The third graph, a ring network, is the most improbable of the set on account of its wholly theoretical conception. These structures virtually never appear in nature, much less in complex societies, and China was a complex society for several millennia. The ring network more likely conforms to the ecology of small, isolated, hunter-gatherer societies. Since the ring graph reveals no connectivity of the elites in the center with peripheral nodes, it cannot function as a network so much as a collection of remote local communities. Historians, Wang reminds us, report that political power shifted from central elites to local elites in the late nineteenth century. But this graph depicts no links at all between significant nodes (warlords) that might represent the real-world situation characterized by those who swore an oath of loyalty to each other (Not born on the same day, we will die on the same day) and later pledged allegiance to Nationalist leader Chiang Kai-shek. Again, we are missing models and analysis to explain how one topology transitions to another.

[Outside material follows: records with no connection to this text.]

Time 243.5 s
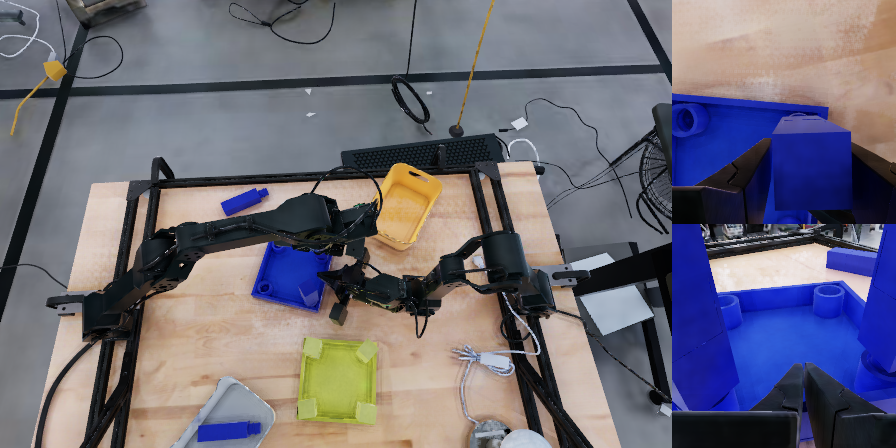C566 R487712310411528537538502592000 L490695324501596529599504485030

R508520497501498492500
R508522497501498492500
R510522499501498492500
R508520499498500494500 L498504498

To produce graphs that are sound descriptions of reality, we need to understand the processes of self-organization that not only gave rise to a networks structural properties, but also cause the transition from one network structure to another. What are the dynamical processes perpetually acting on the topology, and how do interactions and feedback alter both its structures and large- and small-scale dynamical processes. For this it would be helpful to know more about the learning processes of decentralized agent interactions. What is driving attraction overtime, is there an evolutionary force like kin selection or group selection at play? How much does ideology, lineage, occupation or location apply in forming a common affiliation? What do the nodes representpositions in the governmental hierarchy, e.g., governors, magistrates, degree holders, wealthy landlords, members of the military, court eunuchs, merchants, or possibly religious leaders? How do terrains or topologies create an equilibrium? Wouldnt the patterns of their connections continually evolve as new linkages form, and as some nodes acquire more linkages than others? Such inevitabilities would cause the entire structure to transform as some nodes become hubs, acquiring more connections than rivals. We should expect events or attractors that cause certain nodes to become connectors over time to engender rivalry among elites, enough to cause the network topology of a decentralized hierarchy to be in constant transformation.

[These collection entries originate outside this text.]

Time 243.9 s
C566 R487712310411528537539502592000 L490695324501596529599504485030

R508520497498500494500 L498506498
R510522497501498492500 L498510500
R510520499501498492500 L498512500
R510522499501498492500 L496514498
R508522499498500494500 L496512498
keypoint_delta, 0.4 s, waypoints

Wangs assessment holds promise but appears premature, relying too much on idealized, closed-form equilibrium models of network typology that have no analogue in nature or history. The macroscopic patterns of these structures arise from arbitrary closures, equilibrium, rational expectations and decisions made in a cultural vacuum, in which actors know the probability distributions of their actions ex ante. Models that take into account heterogenous agents, interdependence and adaptation in response to continuous feedback between agents and their environments would provide greater insights into the bottom-up dynamics that give rise to a systems emergent qualities, the classes of nodes and links that define them, and the typical behaviors and anomalies that may arise. These models will show Wang and others a more realistic understanding of the evolutionary dynamics of historically based network systems.